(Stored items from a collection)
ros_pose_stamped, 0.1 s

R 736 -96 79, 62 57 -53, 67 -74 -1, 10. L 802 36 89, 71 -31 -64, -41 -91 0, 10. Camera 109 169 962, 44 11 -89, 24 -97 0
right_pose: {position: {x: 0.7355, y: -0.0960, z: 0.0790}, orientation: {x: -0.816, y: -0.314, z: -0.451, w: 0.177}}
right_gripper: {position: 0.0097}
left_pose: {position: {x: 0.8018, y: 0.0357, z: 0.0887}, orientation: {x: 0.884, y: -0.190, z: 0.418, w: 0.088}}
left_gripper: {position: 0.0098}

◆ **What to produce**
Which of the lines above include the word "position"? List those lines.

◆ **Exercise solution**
right_pose: {position: {x: 0.7355, y: -0.0960, z: 0.0790}, orientation: {x: -0.816, y: -0.314, z: -0.451, w: 0.177}}
right_gripper: {position: 0.0097}
left_pose: {position: {x: 0.8018, y: 0.0357, z: 0.0887}, orientation: {x: 0.884, y: -0.190, z: 0.418, w: 0.088}}
left_gripper: {position: 0.0098}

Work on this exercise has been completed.